To complete the video game illustration: What should your team decide to do in light of the anticipated seasonality trend brought on by the holiday gift-giving season? Perhaps you decide to do an A/B test with two adverts, one geared toward customers and the other towards the product’s end-users (children) (their parents). The results of that experiment can help determine how best to further capitalise on the seasonal rise and its purported cause. Or, perhaps you decide to step up your marketing initiatives in September with messages centred around the holidays to try to prolong the boost.
Here are some key aspects of prescriptive analytics:
- Optimization Modeling: Developing mathematical or computational models that represent the problem domain and capture the relationships between variables, constraints, and objectives. These models aim to find the best solution that maximizes performance or minimizes costs based on predefined criteria.
- Constraint Analysis: Identifying and incorporating constraints and limitations into the optimization models. These constraints could be related to resource availability, capacity limits, regulatory requirements, or business rules that need to be adhered to.
- Scenario Analysis: Conducting “what-if” analysis by simulating different scenarios and evaluating their potential outcomes. This helps assess the impact of different decisions or actions on the desired outcomes and facilitates decision-making under various conditions.
- Decision Support Systems: Developing decision support tools or systems that can assist decision-makers in evaluating alternative courses of action and selecting the optimal solution. These systems often provide interactive interfaces and visualizations to aid in the decision-making process.

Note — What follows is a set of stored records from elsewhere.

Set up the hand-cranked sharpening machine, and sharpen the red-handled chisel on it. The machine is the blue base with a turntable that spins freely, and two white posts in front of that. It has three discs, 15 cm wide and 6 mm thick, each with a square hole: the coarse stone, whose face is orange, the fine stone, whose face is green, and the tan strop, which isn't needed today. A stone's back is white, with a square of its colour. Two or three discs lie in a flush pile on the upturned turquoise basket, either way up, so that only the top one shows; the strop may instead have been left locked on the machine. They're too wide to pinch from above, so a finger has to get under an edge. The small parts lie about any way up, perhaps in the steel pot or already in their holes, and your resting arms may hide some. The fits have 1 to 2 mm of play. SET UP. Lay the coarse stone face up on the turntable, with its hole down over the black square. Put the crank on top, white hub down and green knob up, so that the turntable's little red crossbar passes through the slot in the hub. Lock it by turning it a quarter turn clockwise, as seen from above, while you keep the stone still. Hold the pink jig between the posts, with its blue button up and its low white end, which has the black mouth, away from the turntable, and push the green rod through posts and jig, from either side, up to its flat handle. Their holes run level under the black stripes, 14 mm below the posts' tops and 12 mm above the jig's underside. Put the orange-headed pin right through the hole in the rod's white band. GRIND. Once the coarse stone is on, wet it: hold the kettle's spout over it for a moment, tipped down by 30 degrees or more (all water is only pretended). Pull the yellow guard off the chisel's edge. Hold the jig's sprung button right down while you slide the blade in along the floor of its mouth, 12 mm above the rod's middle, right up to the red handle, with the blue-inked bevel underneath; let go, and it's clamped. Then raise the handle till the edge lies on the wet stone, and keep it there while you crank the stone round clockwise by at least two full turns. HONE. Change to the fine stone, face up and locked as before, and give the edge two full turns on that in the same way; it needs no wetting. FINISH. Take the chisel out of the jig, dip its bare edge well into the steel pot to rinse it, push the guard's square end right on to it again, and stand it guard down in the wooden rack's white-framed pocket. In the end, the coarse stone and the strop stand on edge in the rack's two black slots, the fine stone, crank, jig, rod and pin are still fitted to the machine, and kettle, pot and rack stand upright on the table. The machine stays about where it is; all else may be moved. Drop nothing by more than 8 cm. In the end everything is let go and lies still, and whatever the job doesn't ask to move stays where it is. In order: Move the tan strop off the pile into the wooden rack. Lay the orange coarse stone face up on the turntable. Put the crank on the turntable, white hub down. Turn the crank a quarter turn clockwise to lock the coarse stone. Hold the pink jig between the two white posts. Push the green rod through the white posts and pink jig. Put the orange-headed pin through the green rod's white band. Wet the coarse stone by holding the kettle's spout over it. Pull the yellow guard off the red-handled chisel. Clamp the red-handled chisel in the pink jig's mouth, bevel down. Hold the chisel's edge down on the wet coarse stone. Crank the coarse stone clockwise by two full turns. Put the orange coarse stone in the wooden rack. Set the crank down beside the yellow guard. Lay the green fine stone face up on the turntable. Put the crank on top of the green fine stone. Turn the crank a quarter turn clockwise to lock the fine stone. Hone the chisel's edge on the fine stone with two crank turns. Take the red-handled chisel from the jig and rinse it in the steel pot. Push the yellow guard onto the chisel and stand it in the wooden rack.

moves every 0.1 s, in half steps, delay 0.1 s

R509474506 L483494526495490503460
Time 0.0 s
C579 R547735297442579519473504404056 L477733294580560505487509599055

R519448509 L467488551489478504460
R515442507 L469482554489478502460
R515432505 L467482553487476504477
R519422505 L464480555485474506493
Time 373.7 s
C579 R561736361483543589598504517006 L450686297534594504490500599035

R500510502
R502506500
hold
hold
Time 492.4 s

- Recommendation Engines: Implementing recommendation systems that utilize advanced algorithms to suggest the best actions or options based on user preferences, historical data, and real-time information. These engines are commonly used in personalized marketing, content recommendation, and product recommendation.
- Continuous Learning and Adaptation: Prescriptive analytics systems can be designed to continuously learn from new data, feedback, and outcomes. This allows for the refinement and adaptation of models and recommendations over time, leading to improved decision-making and performance optimization.